Looking at the Main Weather Events there are no values that stand out as above average.
However, when looking in more detail, Weather Events that involve both Rain and Snow have higher traffic volume. Specifically weather descriptoins called "shower snow" and "light rain and snow" have higher traffic volume. The explanation could involve icy conditions.
The only other even combining both types of preciptiation is "light shower and snow" but assuming severity of rain being having a heirarchy from least to most severe: [light shower, shower, light rain], "light shower" and snow may not lead to icy conditions.
by_weather_main = dayset.groupby('weather_main').mean()
by_weather_description = dayset.groupby('weather_description').mean()
by_weather_main["traffic_volume"].plot.barh()
plt.title("Traffic Volume for Main Weather Events")

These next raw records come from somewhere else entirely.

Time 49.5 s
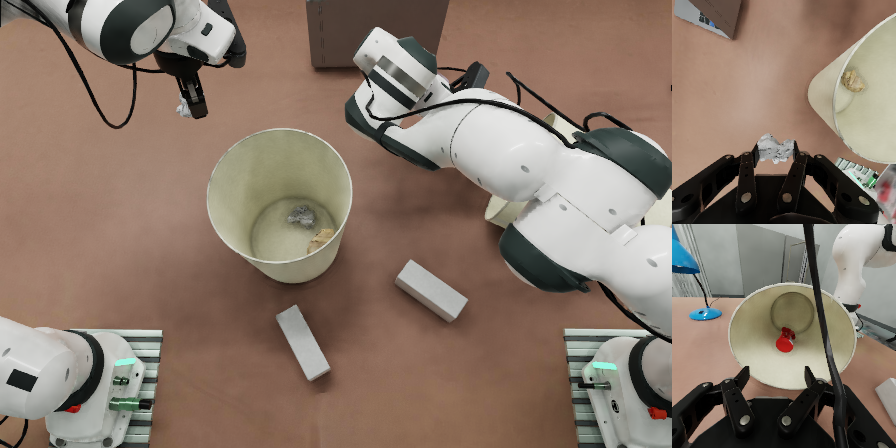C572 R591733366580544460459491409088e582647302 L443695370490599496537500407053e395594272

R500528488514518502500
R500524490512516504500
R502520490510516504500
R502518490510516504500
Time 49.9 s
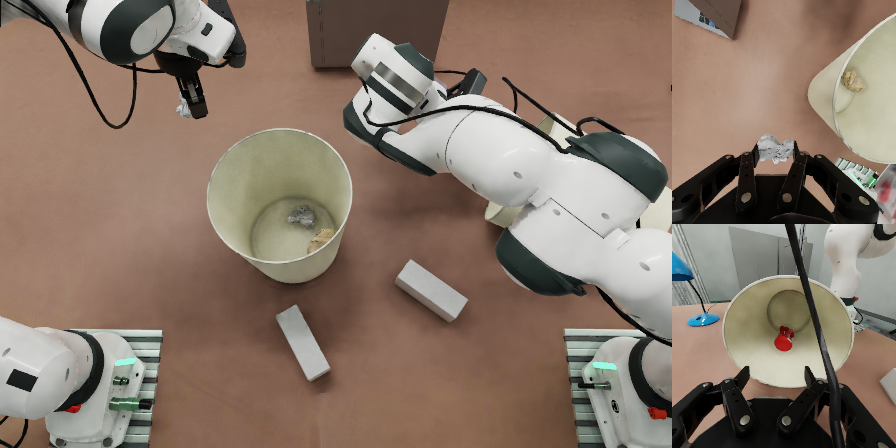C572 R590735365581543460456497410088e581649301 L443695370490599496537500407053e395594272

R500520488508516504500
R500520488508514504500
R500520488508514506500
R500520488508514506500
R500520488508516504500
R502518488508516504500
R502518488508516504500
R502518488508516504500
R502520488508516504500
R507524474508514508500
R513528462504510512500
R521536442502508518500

plt.xlabel("Traffic Volume")
plt.ylabel("Main Weather Events")
plt.show()
by_weather_description["traffic_volume"].plot.barh(figsize=(5,10))
plt.show()
The Nighttime (7pm - 7am) Traffic Volume Frequency Histogram is Right-Skewed indicating low traffic volume. Data from Nighttime was excluded from the current analysis because it does not offer much insight into high traffic volume indicators.
The Winter months (Nov-Feb) have lower traffic volume, with the lowest in Dec/Jan. This could be a combination of the holidays and the colder weather.

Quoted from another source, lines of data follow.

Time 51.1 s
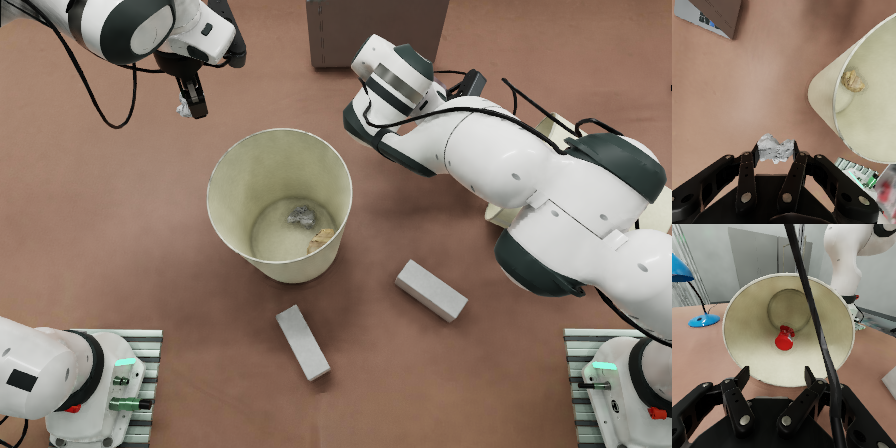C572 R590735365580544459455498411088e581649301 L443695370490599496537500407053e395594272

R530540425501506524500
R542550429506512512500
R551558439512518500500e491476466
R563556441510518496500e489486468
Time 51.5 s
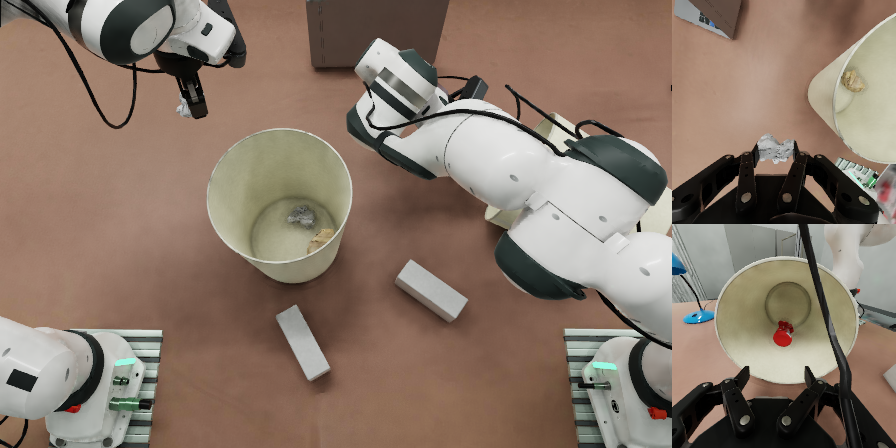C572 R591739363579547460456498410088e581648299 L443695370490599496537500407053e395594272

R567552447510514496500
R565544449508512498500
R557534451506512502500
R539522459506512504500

July was an exception to the higher traffic volumes observed in the Spring-Fall (Mar-Oct) with a noticeable dip. This dip is curious but does not provide insight on high traffic volume indicators.
Business Days (Mon-Fri) showed much higher traffic volume than Weekends (Sat-Sun), and the line graphs of the hourly changes in traffic volume for each displayed two very distinct trends.
Business Day Traffic Volume peaked very high at 7:00 and then again at 16:00.
Weekend Traffic Volume started low in the morning and increased steadily to maintain a steady middle level throughout the afternoon.
There was mostly just a weak correlation between the different types of weather events and traffic volume.
However, when looking a little more closely, weather events that specifically combined rain and snow had higher traffic volumes than other events that involved just rain or snow. An explanation could be icy road conditions.